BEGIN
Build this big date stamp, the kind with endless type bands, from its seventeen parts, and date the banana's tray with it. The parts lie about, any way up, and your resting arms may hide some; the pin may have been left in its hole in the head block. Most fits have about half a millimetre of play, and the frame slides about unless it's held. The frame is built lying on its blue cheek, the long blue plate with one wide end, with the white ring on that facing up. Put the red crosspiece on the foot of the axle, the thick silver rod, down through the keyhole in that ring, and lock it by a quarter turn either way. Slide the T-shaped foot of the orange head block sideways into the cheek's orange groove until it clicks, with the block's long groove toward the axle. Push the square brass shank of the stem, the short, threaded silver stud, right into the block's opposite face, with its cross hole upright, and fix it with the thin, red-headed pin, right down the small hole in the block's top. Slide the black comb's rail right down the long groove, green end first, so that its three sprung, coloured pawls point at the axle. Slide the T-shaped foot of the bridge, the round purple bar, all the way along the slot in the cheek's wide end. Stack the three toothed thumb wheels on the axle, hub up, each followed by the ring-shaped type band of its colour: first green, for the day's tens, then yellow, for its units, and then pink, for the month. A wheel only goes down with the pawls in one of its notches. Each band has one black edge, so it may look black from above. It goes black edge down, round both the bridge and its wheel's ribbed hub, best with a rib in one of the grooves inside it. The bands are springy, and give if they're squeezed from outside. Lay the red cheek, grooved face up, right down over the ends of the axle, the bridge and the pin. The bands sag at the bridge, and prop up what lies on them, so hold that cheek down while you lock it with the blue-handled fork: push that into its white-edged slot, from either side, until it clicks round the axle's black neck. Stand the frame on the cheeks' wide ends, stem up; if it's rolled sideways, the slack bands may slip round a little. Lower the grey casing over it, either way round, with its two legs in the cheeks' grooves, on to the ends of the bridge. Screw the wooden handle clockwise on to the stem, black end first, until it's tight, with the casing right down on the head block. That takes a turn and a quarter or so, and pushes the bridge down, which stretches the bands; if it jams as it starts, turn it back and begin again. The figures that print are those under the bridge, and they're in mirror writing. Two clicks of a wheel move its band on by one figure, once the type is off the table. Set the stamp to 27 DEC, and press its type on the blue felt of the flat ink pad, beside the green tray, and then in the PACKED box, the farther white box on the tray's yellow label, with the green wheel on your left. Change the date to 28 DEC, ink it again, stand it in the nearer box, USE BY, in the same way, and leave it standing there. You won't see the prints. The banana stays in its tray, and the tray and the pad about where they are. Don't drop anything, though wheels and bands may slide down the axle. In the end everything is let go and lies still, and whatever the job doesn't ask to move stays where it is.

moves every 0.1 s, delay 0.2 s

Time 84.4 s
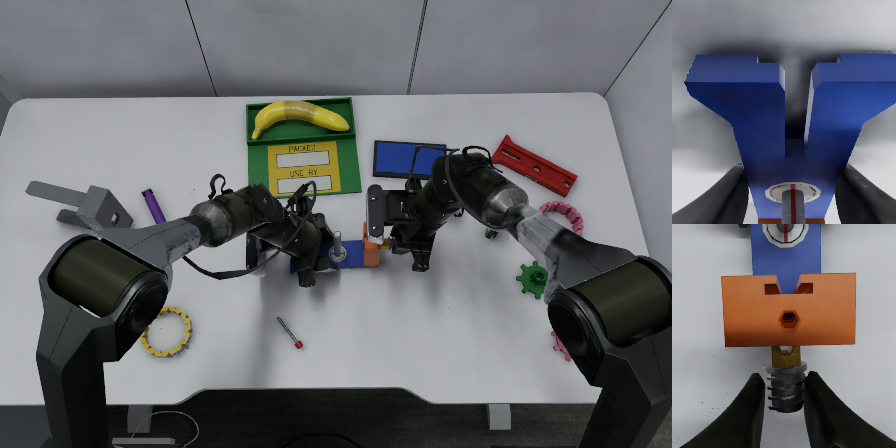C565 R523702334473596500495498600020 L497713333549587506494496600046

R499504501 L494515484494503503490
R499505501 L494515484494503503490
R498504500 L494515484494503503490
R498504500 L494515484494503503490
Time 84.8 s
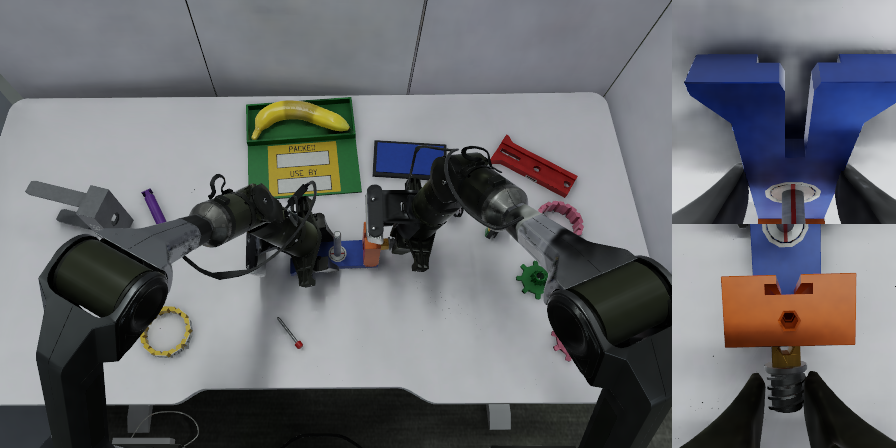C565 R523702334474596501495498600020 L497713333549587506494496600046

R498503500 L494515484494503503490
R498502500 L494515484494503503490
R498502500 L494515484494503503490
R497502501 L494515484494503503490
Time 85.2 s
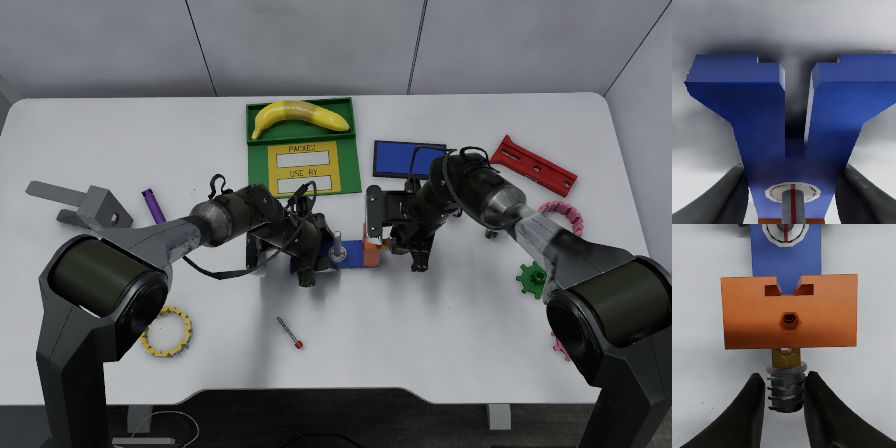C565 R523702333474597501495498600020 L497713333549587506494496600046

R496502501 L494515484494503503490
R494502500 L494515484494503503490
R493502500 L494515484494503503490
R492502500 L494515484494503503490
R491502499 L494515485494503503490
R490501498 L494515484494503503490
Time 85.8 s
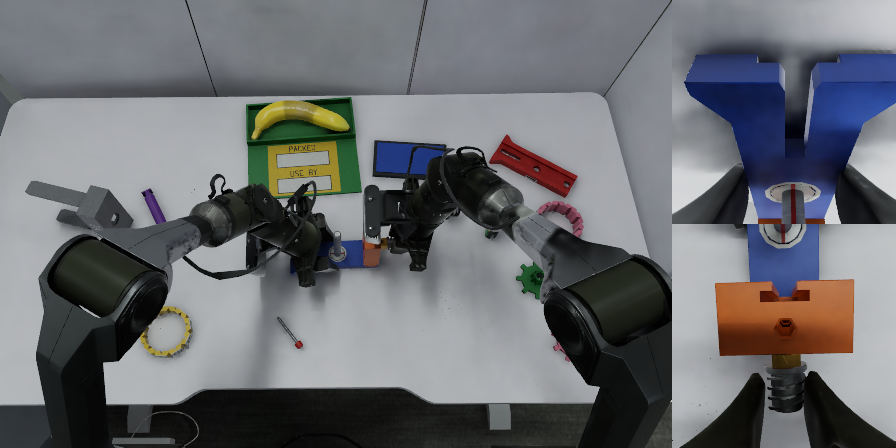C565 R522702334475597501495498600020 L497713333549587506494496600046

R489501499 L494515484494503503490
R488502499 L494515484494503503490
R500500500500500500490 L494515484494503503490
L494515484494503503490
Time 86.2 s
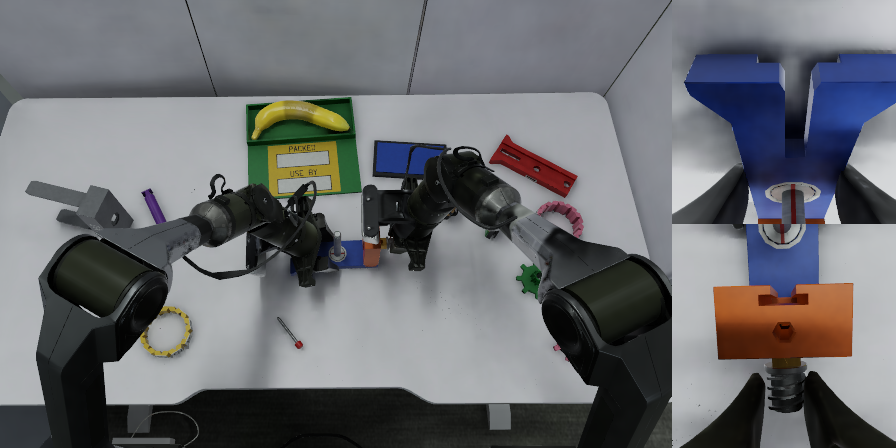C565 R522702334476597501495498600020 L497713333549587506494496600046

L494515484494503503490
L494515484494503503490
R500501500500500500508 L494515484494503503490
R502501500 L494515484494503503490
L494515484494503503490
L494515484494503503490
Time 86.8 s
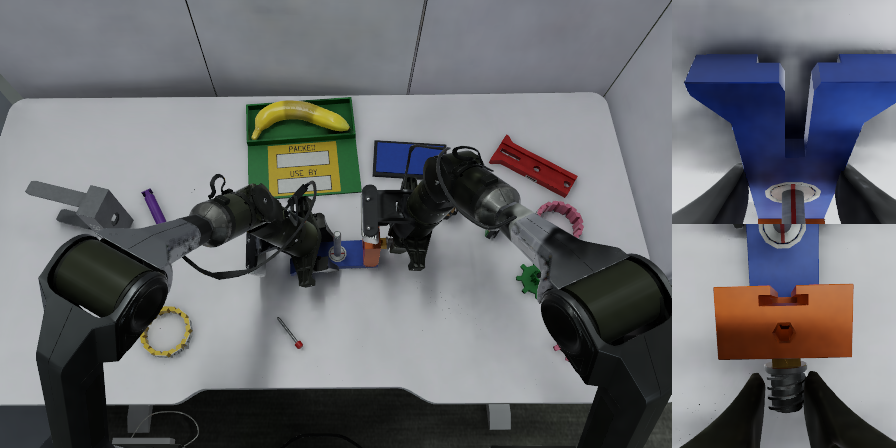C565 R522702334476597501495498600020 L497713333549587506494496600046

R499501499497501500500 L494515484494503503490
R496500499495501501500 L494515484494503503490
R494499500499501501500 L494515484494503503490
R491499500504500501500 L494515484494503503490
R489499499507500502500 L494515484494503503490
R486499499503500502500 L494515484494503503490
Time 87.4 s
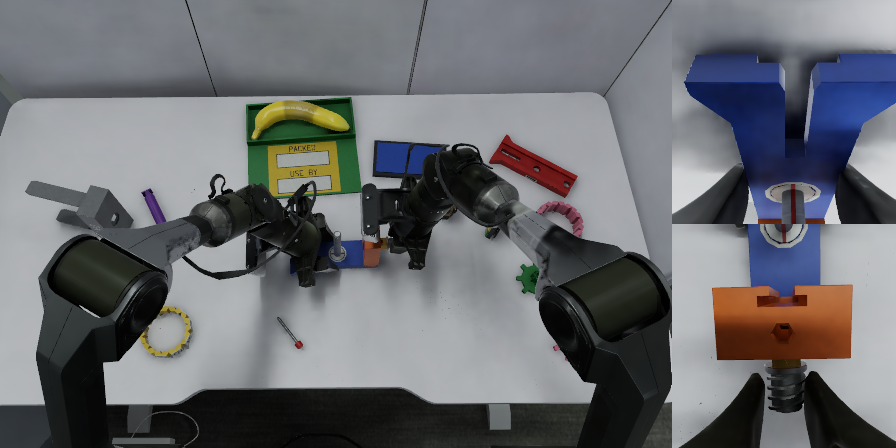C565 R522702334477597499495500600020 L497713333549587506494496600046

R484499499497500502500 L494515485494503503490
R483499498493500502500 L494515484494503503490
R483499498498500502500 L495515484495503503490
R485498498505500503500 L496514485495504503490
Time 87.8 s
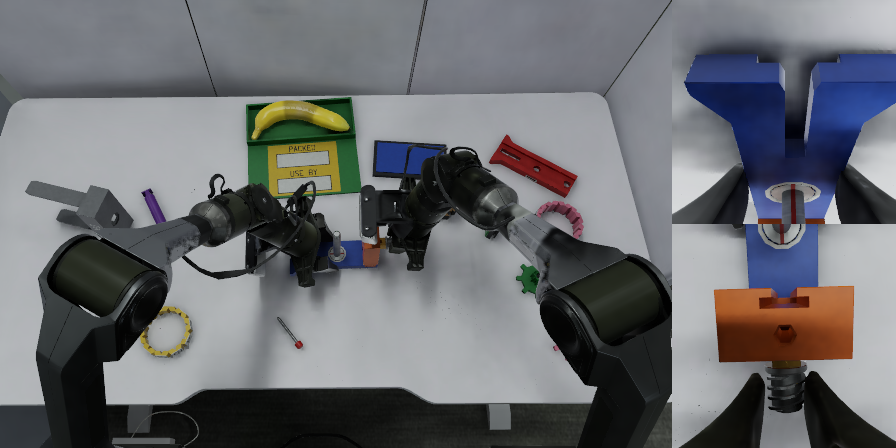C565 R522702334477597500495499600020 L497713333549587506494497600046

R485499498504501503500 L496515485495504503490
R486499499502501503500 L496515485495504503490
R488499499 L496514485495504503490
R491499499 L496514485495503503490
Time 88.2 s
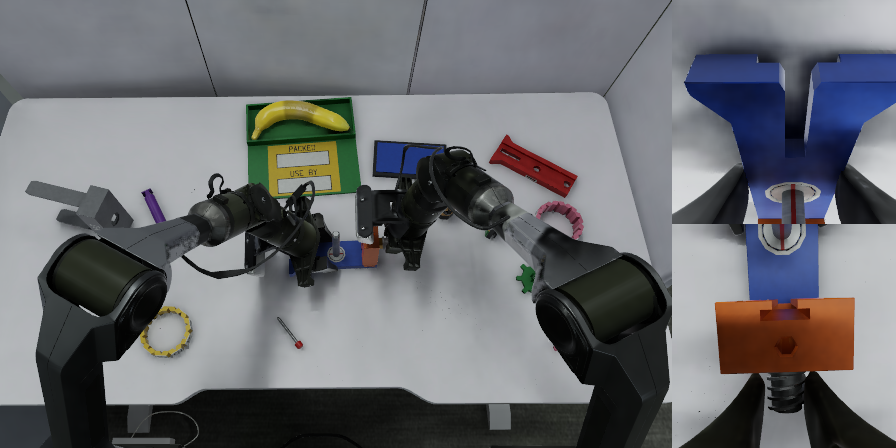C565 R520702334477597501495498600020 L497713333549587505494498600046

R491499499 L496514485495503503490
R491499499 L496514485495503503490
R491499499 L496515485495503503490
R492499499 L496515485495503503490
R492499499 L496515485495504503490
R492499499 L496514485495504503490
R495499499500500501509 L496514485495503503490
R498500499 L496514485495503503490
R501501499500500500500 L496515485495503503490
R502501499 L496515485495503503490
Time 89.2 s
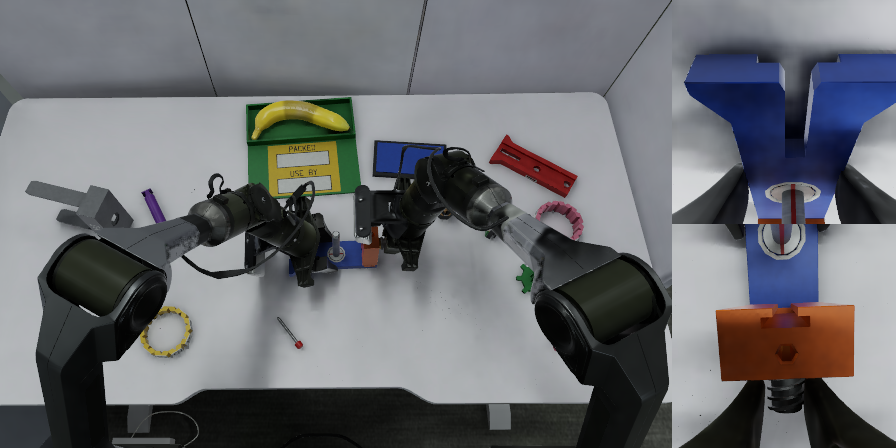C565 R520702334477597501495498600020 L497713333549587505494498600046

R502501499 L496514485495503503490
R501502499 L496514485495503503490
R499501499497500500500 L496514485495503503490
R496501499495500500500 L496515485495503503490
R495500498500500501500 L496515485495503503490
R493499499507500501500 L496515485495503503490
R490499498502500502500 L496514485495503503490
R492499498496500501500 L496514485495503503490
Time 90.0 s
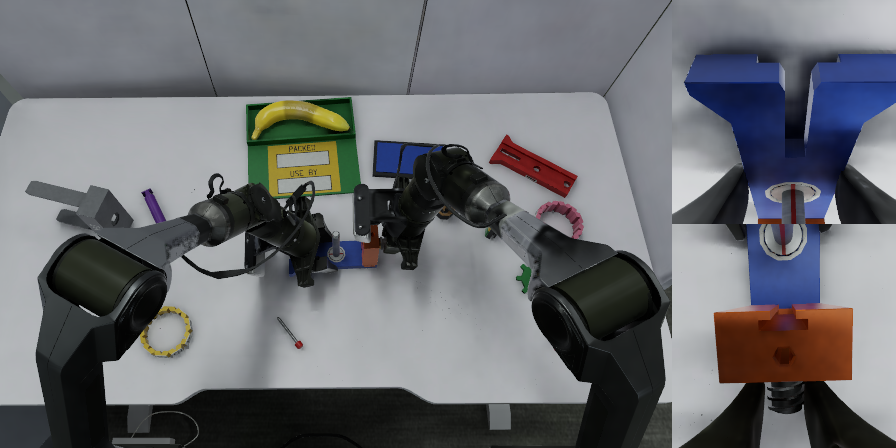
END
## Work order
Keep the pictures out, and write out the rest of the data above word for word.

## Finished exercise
Build this big date stamp, the kind with endless type bands, from its seventeen parts, and date the banana's tray with it. The parts lie about, any way up, and your resting arms may hide some; the pin may have been left in its hole in the head block. Most fits have about half a millimetre of play, and the frame slides about unless it's held. The frame is built lying on its blue cheek, the long blue plate with one wide end, with the white ring on that facing up. Put the red crosspiece on the foot of the axle, the thick silver rod, down through the keyhole in that ring, and lock it by a quarter turn either way. Slide the T-shaped foot of the orange head block sideways into the cheek's orange groove until it clicks, with the block's long groove toward the axle. Push the square brass shank of the stem, the short, threaded silver stud, right into the block's opposite face, with its cross hole upright, and fix it with the thin, red-headed pin, right down the small hole in the block's top. Slide the black comb's rail right down the long groove, green end first, so that its three sprung, coloured pawls point at the axle. Slide the T-shaped foot of the bridge, the round purple bar, all the way along the slot in the cheek's wide end. Stack the three toothed thumb wheels on the axle, hub up, each followed by the ring-shaped type band of its colour: first green, for the day's tens, then yellow, for its units, and then pink, for the month. A wheel only goes down with the pawls in one of its notches. Each band has one black edge, so it may look black from above. It goes black edge down, round both the bridge and its wheel's ribbed hub, best with a rib in one of the grooves inside it. The bands are springy, and give if they're squeezed from outside. Lay the red cheek, grooved face up, right down over the ends of the axle, the bridge and the pin. The bands sag at the bridge, and prop up what lies on them, so hold that cheek down while you lock it with the blue-handled fork: push that into its white-edged slot, from either side, until it clicks round the axle's black neck. Stand the frame on the cheeks' wide ends, stem up; if it's rolled sideways, the slack bands may slip round a little. Lower the grey casing over it, either way round, with its two legs in the cheeks' grooves, on to the ends of the bridge. Screw the wooden handle clockwise on to the stem, black end first, until it's tight, with the casing right down on the head block. That takes a turn and a quarter or so, and pushes the bridge down, which stretches the bands; if it jams as it starts, turn it back and begin again. The figures that print are those under the bridge, and they're in mirror writing. Two clicks of a wheel move its band on by one figure, once the type is off the table. Set the stamp to 27 DEC, and press its type on the blue felt of the flat ink pad, beside the green tray, and then in the PACKED box, the farther white box on the tray's yellow label, with the green wheel on your left. Change the date to 28 DEC, ink it again, stand it in the nearer box, USE BY, in the same way, and leave it standing there. You won't see the prints. The banana stays in its tray, and the tray and the pad about where they are. Don't drop anything, though wheels and bands may slide down the axle. In the end everything is let go and lies still, and whatever the job doesn't ask to move stays where it is.

moves every 0.1 s, delay 0.2 s

Time 84.4 s
C565 R523702334473596500495498600020 L497713333549587506494496600046

R499504501 L494515484494503503490
R499505501 L494515484494503503490
R498504500 L494515484494503503490
R498504500 L494515484494503503490
Time 84.8 s
C565 R523702334474596501495498600020 L497713333549587506494496600046

R498503500 L494515484494503503490
R498502500 L494515484494503503490
R498502500 L494515484494503503490
R497502501 L494515484494503503490
Time 85.2 s
C565 R523702333474597501495498600020 L497713333549587506494496600046

R496502501 L494515484494503503490
R494502500 L494515484494503503490
R493502500 L494515484494503503490
R492502500 L494515484494503503490
R491502499 L494515485494503503490
R490501498 L494515484494503503490
Time 85.8 s
C565 R522702334475597501495498600020 L497713333549587506494496600046

R489501499 L494515484494503503490
R488502499 L494515484494503503490
R500500500500500500490 L494515484494503503490
L494515484494503503490
Time 86.2 s
C565 R522702334476597501495498600020 L497713333549587506494496600046

L494515484494503503490
L494515484494503503490
R500501500500500500508 L494515484494503503490
R502501500 L494515484494503503490
L494515484494503503490
L494515484494503503490
Time 86.8 s
C565 R522702334476597501495498600020 L497713333549587506494496600046

R499501499497501500500 L494515484494503503490
R496500499495501501500 L494515484494503503490
R494499500499501501500 L494515484494503503490
R491499500504500501500 L494515484494503503490
R489499499507500502500 L494515484494503503490
R486499499503500502500 L494515484494503503490
Time 87.4 s
C565 R522702334477597499495500600020 L497713333549587506494496600046

R484499499497500502500 L494515485494503503490
R483499498493500502500 L494515484494503503490
R483499498498500502500 L495515484495503503490
R485498498505500503500 L496514485495504503490
Time 87.8 s
C565 R522702334477597500495499600020 L497713333549587506494497600046

R485499498504501503500 L496515485495504503490
R486499499502501503500 L496515485495504503490
R488499499 L496514485495504503490
R491499499 L496514485495503503490
Time 88.2 s
C565 R520702334477597501495498600020 L497713333549587505494498600046

R491499499 L496514485495503503490
R491499499 L496514485495503503490
R491499499 L496515485495503503490
R492499499 L496515485495503503490
R492499499 L496515485495504503490
R492499499 L496514485495504503490
R495499499500500501509 L496514485495503503490
R498500499 L496514485495503503490
R501501499500500500500 L496515485495503503490
R502501499 L496515485495503503490
Time 89.2 s
C565 R520702334477597501495498600020 L497713333549587505494498600046

R502501499 L496514485495503503490
R501502499 L496514485495503503490
R499501499497500500500 L496514485495503503490
R496501499495500500500 L496515485495503503490
R495500498500500501500 L496515485495503503490
R493499499507500501500 L496515485495503503490
R490499498502500502500 L496514485495503503490
R492499498496500501500 L496514485495503503490
Time 90.0 s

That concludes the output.